The significance, however, is that the video should wash away any doubt he was responsible and silence the critics who say we are going after the wrong man, in the wrong place. But more importantly the videotape should provide some insight into how some of our close friends and not so close friends in the Muslim world will react.
We speak here of Saudi Arabia. Here is a nation that has a very close relationship with the United States because of its vast oil reserves and is considered one of the most moderate in the region. Yet it is also a nation that is ruled by a royal family, tolerates no political opposition and routinely steps on individual freedoms. It also has its own den of fanatics who support the likes of bin Laden, himself a Saudi.

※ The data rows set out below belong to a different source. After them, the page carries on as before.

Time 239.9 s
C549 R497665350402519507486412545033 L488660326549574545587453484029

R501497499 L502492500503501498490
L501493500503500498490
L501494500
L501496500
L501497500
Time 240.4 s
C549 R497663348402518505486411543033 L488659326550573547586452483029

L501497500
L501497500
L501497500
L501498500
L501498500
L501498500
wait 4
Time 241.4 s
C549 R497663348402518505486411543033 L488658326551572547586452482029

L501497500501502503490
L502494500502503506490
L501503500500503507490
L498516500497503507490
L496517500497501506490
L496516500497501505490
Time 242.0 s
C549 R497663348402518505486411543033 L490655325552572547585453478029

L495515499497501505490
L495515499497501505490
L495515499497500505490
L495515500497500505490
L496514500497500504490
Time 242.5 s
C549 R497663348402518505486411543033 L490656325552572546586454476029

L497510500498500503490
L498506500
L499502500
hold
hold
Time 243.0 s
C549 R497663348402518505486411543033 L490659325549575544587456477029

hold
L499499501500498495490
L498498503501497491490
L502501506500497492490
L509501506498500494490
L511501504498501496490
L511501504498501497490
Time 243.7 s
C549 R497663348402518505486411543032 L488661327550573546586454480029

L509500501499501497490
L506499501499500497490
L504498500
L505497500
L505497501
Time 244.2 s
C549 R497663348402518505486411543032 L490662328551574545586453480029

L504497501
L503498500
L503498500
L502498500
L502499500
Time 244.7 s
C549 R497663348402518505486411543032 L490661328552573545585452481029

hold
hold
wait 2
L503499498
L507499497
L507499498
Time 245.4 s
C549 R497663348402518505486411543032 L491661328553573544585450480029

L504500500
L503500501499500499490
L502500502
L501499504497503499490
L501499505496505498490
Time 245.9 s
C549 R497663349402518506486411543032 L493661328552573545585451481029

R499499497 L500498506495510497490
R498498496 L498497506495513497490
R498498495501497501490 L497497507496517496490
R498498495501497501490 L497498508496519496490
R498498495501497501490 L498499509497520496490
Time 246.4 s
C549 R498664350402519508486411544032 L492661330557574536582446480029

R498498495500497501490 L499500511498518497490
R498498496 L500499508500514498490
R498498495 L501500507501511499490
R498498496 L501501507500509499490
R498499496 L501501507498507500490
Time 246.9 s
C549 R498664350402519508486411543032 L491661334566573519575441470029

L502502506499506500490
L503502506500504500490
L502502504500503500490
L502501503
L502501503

So the rulers in Saudi Arabia find themselves walking a tightrope between keeping its customers in the West happy and pacifying its own militants who present a danger to their rule. The result is that all sorts of terrorists are rooted in Saudi Arabia.
So far the Saudis have been slow to cooperate with the United States in the investigation surrounding the Sept. 11 attacks. Now the pressure to act will be great indeed. Bin Laden said himself in the videotape that a number of his top supporters were in Saudi Arabia.
Now the question is, will the Saudis act or will they continue to pander to terrorist elements.
It will be interesting to see how other nations in the region react as well.
Nearly all the nations of the Muslim world, to one degree or another, strangle freedom while many of them (Egypt is another standout) deal gingerly with their own radicals.
It's time that all nations of the world, and most especially those in the Muslim World, declare an all out war on Osama bin Laden. Anything less than that is simply unacceptable.